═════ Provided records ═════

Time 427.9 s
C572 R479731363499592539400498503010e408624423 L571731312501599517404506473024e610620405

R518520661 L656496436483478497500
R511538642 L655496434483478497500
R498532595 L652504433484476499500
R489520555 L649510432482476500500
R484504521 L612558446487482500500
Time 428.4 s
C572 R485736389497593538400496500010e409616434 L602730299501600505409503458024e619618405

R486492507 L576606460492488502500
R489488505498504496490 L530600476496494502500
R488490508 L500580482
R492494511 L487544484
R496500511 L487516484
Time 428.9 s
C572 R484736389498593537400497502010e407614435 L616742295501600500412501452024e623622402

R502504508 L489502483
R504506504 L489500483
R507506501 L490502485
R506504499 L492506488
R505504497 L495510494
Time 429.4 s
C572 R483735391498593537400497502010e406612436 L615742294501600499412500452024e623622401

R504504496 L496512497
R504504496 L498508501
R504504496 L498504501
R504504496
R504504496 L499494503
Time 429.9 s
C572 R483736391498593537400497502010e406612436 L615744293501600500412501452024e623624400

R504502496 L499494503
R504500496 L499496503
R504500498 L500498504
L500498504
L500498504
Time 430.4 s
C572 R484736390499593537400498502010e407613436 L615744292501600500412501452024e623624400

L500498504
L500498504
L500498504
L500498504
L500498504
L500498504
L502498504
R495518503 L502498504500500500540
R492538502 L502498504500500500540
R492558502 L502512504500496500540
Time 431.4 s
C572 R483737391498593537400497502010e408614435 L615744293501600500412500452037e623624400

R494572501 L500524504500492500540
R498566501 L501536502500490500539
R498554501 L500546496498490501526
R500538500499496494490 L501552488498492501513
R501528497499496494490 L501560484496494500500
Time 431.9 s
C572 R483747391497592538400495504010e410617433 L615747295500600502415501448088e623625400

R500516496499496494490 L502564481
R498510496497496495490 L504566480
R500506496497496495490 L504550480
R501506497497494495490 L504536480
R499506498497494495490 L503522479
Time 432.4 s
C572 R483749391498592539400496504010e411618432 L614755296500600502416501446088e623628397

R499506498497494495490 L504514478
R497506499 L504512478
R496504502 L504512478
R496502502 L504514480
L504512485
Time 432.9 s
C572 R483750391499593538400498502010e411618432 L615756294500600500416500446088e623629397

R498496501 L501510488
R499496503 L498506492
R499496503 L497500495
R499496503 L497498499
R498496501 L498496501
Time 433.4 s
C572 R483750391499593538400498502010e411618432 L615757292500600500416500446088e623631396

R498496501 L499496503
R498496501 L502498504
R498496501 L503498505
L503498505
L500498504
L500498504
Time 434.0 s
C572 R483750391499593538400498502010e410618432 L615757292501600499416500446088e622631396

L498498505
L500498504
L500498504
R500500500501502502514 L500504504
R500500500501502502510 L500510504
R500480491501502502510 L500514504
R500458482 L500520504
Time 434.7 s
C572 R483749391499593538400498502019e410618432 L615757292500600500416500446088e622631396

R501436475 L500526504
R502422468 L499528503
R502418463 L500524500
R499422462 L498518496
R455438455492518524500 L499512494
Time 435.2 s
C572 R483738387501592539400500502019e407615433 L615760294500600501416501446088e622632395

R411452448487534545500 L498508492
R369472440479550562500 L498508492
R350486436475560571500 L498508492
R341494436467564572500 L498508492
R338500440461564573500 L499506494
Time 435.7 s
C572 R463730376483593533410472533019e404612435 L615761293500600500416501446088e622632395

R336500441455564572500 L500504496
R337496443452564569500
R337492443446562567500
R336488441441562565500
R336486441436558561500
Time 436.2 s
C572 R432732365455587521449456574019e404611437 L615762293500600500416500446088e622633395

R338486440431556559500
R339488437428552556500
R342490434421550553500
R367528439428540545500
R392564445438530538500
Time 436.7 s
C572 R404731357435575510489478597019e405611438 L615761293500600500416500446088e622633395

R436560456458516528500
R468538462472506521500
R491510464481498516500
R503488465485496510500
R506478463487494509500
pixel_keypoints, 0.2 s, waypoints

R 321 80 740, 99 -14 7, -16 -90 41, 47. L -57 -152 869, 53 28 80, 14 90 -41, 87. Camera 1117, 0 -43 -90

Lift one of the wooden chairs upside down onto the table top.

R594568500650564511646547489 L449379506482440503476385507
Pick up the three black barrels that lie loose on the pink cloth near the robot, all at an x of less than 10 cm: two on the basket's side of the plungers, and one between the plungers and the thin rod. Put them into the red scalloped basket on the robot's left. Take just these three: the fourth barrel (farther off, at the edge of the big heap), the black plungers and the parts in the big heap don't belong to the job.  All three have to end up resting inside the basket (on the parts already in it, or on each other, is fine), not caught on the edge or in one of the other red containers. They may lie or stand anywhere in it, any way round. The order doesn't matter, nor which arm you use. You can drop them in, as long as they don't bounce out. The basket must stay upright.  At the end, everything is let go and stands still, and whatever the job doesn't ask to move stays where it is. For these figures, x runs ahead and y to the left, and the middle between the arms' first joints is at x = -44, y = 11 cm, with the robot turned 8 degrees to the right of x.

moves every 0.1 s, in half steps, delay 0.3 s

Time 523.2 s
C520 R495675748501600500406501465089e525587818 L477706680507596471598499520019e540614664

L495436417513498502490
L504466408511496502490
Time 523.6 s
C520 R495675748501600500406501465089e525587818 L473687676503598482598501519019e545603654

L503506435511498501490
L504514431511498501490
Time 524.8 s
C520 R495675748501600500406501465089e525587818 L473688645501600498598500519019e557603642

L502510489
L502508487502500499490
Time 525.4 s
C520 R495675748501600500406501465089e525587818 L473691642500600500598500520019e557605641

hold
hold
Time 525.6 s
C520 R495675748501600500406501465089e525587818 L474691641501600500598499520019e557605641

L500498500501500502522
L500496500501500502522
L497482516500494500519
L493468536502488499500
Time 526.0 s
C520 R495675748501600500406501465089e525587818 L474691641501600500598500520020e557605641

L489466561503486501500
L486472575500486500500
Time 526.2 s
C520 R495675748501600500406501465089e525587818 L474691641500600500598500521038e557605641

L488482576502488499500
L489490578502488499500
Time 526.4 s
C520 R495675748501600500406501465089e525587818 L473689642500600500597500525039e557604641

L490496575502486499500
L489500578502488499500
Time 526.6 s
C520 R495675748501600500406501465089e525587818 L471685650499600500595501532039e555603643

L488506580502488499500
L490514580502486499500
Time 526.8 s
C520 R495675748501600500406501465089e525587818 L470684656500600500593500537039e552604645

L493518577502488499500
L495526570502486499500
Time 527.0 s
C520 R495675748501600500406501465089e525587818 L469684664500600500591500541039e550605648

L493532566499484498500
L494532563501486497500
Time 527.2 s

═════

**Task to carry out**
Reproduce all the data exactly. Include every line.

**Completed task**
Time 427.9 s
C572 R479731363499592539400498503010e408624423 L571731312501599517404506473024e610620405

R518520661 L656496436483478497500
R511538642 L655496434483478497500
R498532595 L652504433484476499500
R489520555 L649510432482476500500
R484504521 L612558446487482500500
Time 428.4 s
C572 R485736389497593538400496500010e409616434 L602730299501600505409503458024e619618405

R486492507 L576606460492488502500
R489488505498504496490 L530600476496494502500
R488490508 L500580482
R492494511 L487544484
R496500511 L487516484
Time 428.9 s
C572 R484736389498593537400497502010e407614435 L616742295501600500412501452024e623622402

R502504508 L489502483
R504506504 L489500483
R507506501 L490502485
R506504499 L492506488
R505504497 L495510494
Time 429.4 s
C572 R483735391498593537400497502010e406612436 L615742294501600499412500452024e623622401

R504504496 L496512497
R504504496 L498508501
R504504496 L498504501
R504504496
R504504496 L499494503
Time 429.9 s
C572 R483736391498593537400497502010e406612436 L615744293501600500412501452024e623624400

R504502496 L499494503
R504500496 L499496503
R504500498 L500498504
L500498504
L500498504
Time 430.4 s
C572 R484736390499593537400498502010e407613436 L615744292501600500412501452024e623624400

L500498504
L500498504
L500498504
L500498504
L500498504
L500498504
L502498504
R495518503 L502498504500500500540
R492538502 L502498504500500500540
R492558502 L502512504500496500540
Time 431.4 s
C572 R483737391498593537400497502010e408614435 L615744293501600500412500452037e623624400

R494572501 L500524504500492500540
R498566501 L501536502500490500539
R498554501 L500546496498490501526
R500538500499496494490 L501552488498492501513
R501528497499496494490 L501560484496494500500
Time 431.9 s
C572 R483747391497592538400495504010e410617433 L615747295500600502415501448088e623625400

R500516496499496494490 L502564481
R498510496497496495490 L504566480
R500506496497496495490 L504550480
R501506497497494495490 L504536480
R499506498497494495490 L503522479
Time 432.4 s
C572 R483749391498592539400496504010e411618432 L614755296500600502416501446088e623628397

R499506498497494495490 L504514478
R497506499 L504512478
R496504502 L504512478
R496502502 L504514480
L504512485
Time 432.9 s
C572 R483750391499593538400498502010e411618432 L615756294500600500416500446088e623629397

R498496501 L501510488
R499496503 L498506492
R499496503 L497500495
R499496503 L497498499
R498496501 L498496501
Time 433.4 s
C572 R483750391499593538400498502010e411618432 L615757292500600500416500446088e623631396

R498496501 L499496503
R498496501 L502498504
R498496501 L503498505
L503498505
L500498504
L500498504
Time 434.0 s
C572 R483750391499593538400498502010e410618432 L615757292501600499416500446088e622631396

L498498505
L500498504
L500498504
R500500500501502502514 L500504504
R500500500501502502510 L500510504
R500480491501502502510 L500514504
R500458482 L500520504
Time 434.7 s
C572 R483749391499593538400498502019e410618432 L615757292500600500416500446088e622631396

R501436475 L500526504
R502422468 L499528503
R502418463 L500524500
R499422462 L498518496
R455438455492518524500 L499512494
Time 435.2 s
C572 R483738387501592539400500502019e407615433 L615760294500600501416501446088e622632395

R411452448487534545500 L498508492
R369472440479550562500 L498508492
R350486436475560571500 L498508492
R341494436467564572500 L498508492
R338500440461564573500 L499506494
Time 435.7 s
C572 R463730376483593533410472533019e404612435 L615761293500600500416501446088e622632395

R336500441455564572500 L500504496
R337496443452564569500
R337492443446562567500
R336488441441562565500
R336486441436558561500
Time 436.2 s
C572 R432732365455587521449456574019e404611437 L615762293500600500416500446088e622633395

R338486440431556559500
R339488437428552556500
R342490434421550553500
R367528439428540545500
R392564445438530538500
Time 436.7 s
C572 R404731357435575510489478597019e405611438 L615761293500600500416500446088e622633395

R436560456458516528500
R468538462472506521500
R491510464481498516500
R503488465485496510500
R506478463487494509500
pixel_keypoints, 0.2 s, waypoints

R 321 80 740, 99 -14 7, -16 -90 41, 47. L -57 -152 869, 53 28 80, 14 90 -41, 87. Camera 1117, 0 -43 -90

Lift one of the wooden chairs upside down onto the table top.

R594568500650564511646547489 L449379506482440503476385507
Pick up the three black barrels that lie loose on the pink cloth near the robot, all at an x of less than 10 cm: two on the basket's side of the plungers, and one between the plungers and the thin rod. Put them into the red scalloped basket on the robot's left. Take just these three: the fourth barrel (farther off, at the edge of the big heap), the black plungers and the parts in the big heap don't belong to the job.  All three have to end up resting inside the basket (on the parts already in it, or on each other, is fine), not caught on the edge or in one of the other red containers. They may lie or stand anywhere in it, any way round. The order doesn't matter, nor which arm you use. You can drop them in, as long as they don't bounce out. The basket must stay upright.  At the end, everything is let go and stands still, and whatever the job doesn't ask to move stays where it is. For these figures, x runs ahead and y to the left, and the middle between the arms' first joints is at x = -44, y = 11 cm, with the robot turned 8 degrees to the right of x.

moves every 0.1 s, in half steps, delay 0.3 s

Time 523.2 s
C520 R495675748501600500406501465089e525587818 L477706680507596471598499520019e540614664

L495436417513498502490
L504466408511496502490
Time 523.6 s
C520 R495675748501600500406501465089e525587818 L473687676503598482598501519019e545603654

L503506435511498501490
L504514431511498501490
Time 524.8 s
C520 R495675748501600500406501465089e525587818 L473688645501600498598500519019e557603642

L502510489
L502508487502500499490
Time 525.4 s
C520 R495675748501600500406501465089e525587818 L473691642500600500598500520019e557605641

hold
hold
Time 525.6 s
C520 R495675748501600500406501465089e525587818 L474691641501600500598499520019e557605641

L500498500501500502522
L500496500501500502522
L497482516500494500519
L493468536502488499500
Time 526.0 s
C520 R495675748501600500406501465089e525587818 L474691641501600500598500520020e557605641

L489466561503486501500
L486472575500486500500
Time 526.2 s
C520 R495675748501600500406501465089e525587818 L474691641500600500598500521038e557605641

L488482576502488499500
L489490578502488499500
Time 526.4 s
C520 R495675748501600500406501465089e525587818 L473689642500600500597500525039e557604641

L490496575502486499500
L489500578502488499500
Time 526.6 s
C520 R495675748501600500406501465089e525587818 L471685650499600500595501532039e555603643

L488506580502488499500
L490514580502486499500
Time 526.8 s
C520 R495675748501600500406501465089e525587818 L470684656500600500593500537039e552604645

L493518577502488499500
L495526570502486499500
Time 527.0 s
C520 R495675748501600500406501465089e525587818 L469684664500600500591500541039e550605648

L493532566499484498500
L494532563501486497500
Time 527.2 s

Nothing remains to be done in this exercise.